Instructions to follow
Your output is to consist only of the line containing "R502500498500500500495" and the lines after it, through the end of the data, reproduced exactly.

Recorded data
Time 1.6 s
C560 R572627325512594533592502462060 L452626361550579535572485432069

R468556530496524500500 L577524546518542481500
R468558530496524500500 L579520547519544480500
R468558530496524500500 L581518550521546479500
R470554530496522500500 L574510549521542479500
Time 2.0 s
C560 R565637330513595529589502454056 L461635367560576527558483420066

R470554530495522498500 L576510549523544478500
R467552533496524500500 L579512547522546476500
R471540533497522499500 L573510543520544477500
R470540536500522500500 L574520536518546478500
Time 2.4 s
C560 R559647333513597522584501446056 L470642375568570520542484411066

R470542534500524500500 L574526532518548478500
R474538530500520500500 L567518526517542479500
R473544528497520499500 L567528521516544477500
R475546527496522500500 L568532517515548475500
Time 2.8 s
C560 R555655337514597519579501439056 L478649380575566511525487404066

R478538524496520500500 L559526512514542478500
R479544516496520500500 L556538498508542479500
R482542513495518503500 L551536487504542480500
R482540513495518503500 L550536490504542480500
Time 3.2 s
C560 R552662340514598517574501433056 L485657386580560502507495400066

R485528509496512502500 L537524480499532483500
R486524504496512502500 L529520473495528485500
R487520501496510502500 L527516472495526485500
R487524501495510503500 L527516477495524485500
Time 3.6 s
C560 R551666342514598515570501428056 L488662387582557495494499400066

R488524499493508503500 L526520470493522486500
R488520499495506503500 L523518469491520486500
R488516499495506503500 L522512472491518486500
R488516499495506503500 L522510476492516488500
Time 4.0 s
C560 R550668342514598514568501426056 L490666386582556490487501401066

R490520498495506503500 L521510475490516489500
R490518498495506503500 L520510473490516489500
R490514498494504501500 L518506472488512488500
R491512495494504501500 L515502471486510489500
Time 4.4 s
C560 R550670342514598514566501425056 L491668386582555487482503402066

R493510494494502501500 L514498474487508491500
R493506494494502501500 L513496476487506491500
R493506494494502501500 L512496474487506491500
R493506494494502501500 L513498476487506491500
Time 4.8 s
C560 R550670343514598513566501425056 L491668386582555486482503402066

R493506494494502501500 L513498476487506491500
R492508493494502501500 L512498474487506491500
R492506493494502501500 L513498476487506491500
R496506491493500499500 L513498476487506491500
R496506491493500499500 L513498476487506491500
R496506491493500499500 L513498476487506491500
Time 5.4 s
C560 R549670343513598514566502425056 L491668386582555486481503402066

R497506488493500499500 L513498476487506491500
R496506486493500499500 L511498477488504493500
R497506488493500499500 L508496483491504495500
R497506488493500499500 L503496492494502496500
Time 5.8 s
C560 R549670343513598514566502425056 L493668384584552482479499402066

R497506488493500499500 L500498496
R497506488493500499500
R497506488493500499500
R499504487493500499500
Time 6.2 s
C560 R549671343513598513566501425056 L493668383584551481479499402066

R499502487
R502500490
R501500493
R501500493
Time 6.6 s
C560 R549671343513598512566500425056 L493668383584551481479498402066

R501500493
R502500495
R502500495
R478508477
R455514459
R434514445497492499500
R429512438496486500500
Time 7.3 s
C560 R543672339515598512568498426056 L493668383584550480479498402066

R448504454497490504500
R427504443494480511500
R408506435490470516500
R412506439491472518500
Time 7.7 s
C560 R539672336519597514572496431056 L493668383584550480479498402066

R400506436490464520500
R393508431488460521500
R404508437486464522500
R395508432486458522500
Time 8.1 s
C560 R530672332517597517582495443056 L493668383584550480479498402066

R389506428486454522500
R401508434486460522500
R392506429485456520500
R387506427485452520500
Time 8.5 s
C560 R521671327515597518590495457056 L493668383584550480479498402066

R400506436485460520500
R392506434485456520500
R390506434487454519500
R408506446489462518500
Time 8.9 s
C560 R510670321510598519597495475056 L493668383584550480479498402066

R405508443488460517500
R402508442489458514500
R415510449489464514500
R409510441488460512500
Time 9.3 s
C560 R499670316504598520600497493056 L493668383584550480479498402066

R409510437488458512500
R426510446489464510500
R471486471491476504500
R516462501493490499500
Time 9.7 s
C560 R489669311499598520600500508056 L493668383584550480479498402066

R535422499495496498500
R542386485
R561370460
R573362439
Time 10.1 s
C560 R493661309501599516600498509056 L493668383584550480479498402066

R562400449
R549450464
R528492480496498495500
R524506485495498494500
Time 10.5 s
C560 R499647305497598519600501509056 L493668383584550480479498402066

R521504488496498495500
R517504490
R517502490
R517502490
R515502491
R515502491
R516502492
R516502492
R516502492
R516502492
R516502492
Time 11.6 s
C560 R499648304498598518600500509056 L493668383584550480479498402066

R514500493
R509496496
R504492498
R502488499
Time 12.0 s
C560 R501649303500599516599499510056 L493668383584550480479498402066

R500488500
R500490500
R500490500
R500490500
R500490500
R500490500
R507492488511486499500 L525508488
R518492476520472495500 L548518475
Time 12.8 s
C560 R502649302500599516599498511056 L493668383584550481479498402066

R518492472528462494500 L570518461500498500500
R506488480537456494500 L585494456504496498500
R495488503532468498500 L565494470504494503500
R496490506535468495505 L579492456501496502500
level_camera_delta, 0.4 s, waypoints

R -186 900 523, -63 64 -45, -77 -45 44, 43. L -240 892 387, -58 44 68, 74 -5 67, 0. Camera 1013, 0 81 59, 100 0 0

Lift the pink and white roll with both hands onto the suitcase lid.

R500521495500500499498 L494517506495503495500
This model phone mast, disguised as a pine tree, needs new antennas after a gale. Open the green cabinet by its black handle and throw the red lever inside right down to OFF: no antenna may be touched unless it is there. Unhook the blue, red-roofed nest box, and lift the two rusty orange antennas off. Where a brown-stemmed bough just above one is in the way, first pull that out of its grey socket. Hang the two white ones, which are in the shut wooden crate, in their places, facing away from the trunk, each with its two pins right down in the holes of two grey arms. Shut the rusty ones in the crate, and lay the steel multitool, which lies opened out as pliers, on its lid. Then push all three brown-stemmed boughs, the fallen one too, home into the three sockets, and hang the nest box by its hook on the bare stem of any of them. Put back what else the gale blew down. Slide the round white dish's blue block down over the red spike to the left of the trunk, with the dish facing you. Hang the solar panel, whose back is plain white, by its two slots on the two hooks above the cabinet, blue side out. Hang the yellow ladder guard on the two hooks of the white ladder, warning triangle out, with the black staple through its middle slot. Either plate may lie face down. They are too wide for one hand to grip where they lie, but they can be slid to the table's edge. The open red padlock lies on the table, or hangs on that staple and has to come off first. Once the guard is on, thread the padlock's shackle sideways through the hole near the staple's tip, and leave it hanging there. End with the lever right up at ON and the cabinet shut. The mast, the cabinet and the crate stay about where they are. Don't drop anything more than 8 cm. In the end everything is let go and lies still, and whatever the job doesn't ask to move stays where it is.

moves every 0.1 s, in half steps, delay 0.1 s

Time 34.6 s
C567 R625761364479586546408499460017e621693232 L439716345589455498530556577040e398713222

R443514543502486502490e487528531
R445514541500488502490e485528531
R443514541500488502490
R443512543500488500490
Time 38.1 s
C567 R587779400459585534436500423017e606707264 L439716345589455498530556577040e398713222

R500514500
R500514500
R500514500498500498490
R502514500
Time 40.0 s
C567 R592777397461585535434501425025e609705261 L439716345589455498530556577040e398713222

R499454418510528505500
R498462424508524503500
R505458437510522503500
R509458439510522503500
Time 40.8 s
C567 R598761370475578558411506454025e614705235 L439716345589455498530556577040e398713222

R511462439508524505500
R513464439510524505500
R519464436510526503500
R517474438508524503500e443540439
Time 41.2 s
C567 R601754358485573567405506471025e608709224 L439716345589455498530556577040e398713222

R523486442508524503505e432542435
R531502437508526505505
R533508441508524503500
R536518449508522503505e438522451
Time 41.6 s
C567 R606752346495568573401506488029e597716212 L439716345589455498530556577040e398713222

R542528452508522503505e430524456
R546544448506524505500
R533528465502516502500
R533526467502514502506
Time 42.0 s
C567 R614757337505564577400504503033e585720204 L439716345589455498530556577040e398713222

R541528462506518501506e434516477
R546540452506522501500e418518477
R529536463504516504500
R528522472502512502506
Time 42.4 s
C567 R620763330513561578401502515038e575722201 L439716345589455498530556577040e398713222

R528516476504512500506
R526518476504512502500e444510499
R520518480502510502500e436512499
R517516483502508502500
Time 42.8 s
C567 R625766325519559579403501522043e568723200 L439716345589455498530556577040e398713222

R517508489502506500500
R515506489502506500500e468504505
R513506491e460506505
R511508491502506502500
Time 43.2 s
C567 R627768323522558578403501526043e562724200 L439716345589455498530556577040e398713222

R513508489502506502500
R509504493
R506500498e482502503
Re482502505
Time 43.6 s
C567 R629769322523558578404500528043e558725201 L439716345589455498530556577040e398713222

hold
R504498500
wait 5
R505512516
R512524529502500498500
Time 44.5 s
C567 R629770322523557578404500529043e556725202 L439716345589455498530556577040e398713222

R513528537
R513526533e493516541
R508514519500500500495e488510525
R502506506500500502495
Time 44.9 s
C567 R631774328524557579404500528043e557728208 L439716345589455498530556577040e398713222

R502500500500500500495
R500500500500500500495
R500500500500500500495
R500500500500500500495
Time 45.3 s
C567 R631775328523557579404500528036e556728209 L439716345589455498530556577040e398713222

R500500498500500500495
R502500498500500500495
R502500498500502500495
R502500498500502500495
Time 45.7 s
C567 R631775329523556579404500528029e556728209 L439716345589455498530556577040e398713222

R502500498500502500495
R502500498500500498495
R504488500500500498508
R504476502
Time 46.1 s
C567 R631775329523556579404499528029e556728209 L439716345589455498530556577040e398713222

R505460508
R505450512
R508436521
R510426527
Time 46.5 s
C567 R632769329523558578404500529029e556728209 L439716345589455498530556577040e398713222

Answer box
R502500498500500500495
R502500498500502500495
R502500498500502500495
Time 45.7 s
C567 R631775329523556579404500528029e556728209 L439716345589455498530556577040e398713222

R502500498500502500495
R502500498500500498495
R504488500500500498508
R504476502
Time 46.1 s
C567 R631775329523556579404499528029e556728209 L439716345589455498530556577040e398713222

R505460508
R505450512
R508436521
R510426527
Time 46.5 s
C567 R632769329523558578404500529029e556728209 L439716345589455498530556577040e398713222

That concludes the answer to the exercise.